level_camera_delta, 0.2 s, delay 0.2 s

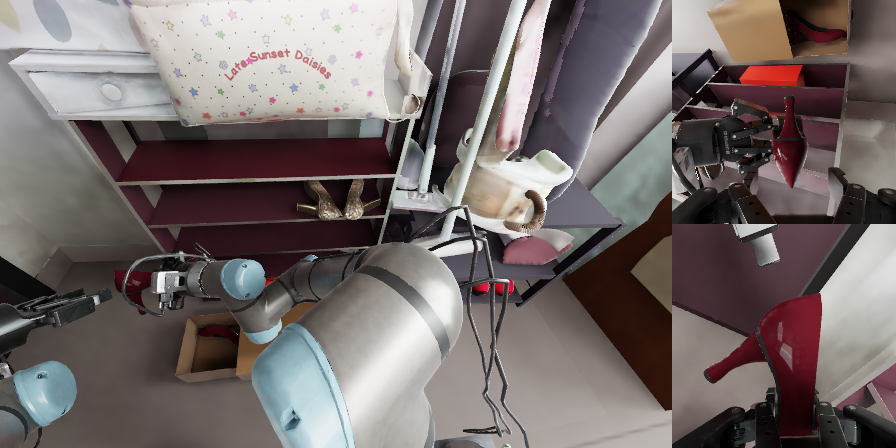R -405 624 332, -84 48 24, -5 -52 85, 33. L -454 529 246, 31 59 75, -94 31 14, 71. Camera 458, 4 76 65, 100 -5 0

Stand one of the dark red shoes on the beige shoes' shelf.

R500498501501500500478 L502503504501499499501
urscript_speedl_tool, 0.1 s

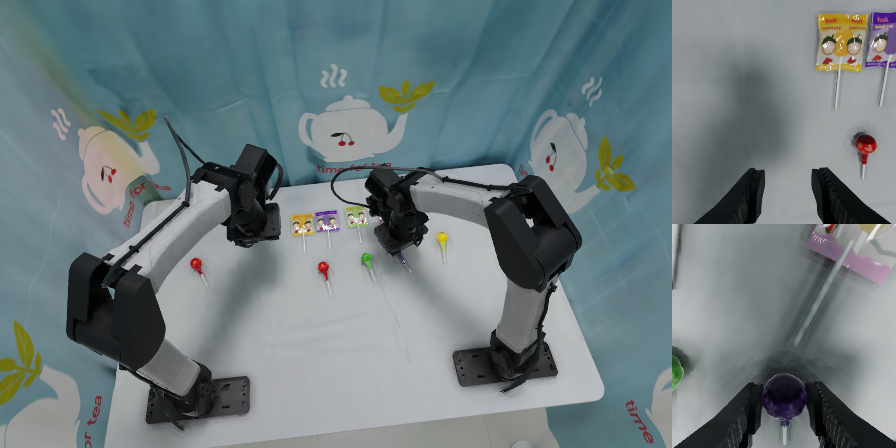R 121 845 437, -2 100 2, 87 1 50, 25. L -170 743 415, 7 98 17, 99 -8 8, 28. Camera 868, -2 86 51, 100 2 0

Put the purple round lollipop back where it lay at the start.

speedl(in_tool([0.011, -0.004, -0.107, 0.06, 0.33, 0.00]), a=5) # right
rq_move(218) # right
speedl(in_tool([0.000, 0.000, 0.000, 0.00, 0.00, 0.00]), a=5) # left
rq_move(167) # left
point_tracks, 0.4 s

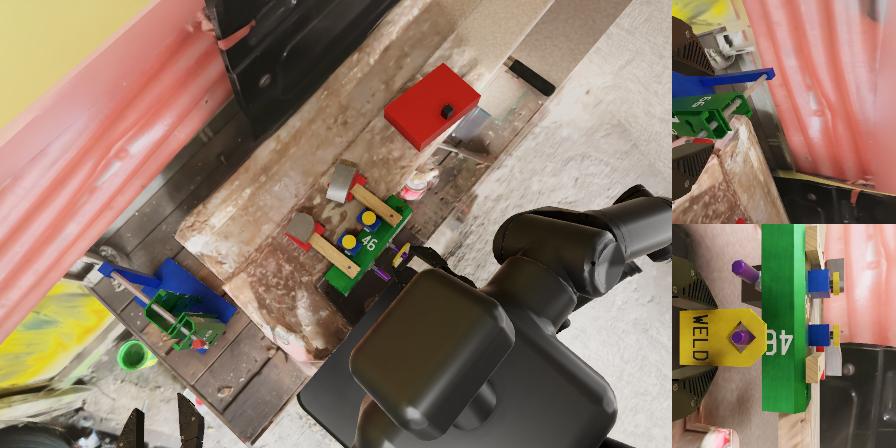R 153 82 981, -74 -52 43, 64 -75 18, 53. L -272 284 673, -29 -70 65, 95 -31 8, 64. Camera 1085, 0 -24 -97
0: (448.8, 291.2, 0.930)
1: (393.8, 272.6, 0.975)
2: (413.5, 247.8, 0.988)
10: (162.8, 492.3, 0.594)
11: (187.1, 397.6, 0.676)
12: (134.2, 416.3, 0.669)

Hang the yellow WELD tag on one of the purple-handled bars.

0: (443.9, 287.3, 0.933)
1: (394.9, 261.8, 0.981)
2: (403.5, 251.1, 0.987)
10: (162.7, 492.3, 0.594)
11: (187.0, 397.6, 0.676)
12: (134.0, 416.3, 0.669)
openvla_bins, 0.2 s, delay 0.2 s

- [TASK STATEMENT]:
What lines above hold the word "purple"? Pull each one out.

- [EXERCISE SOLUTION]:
Put the purple round lollipop back where it lay at the start.
Hang the yellow WELD tag on one of the purple-handled bars.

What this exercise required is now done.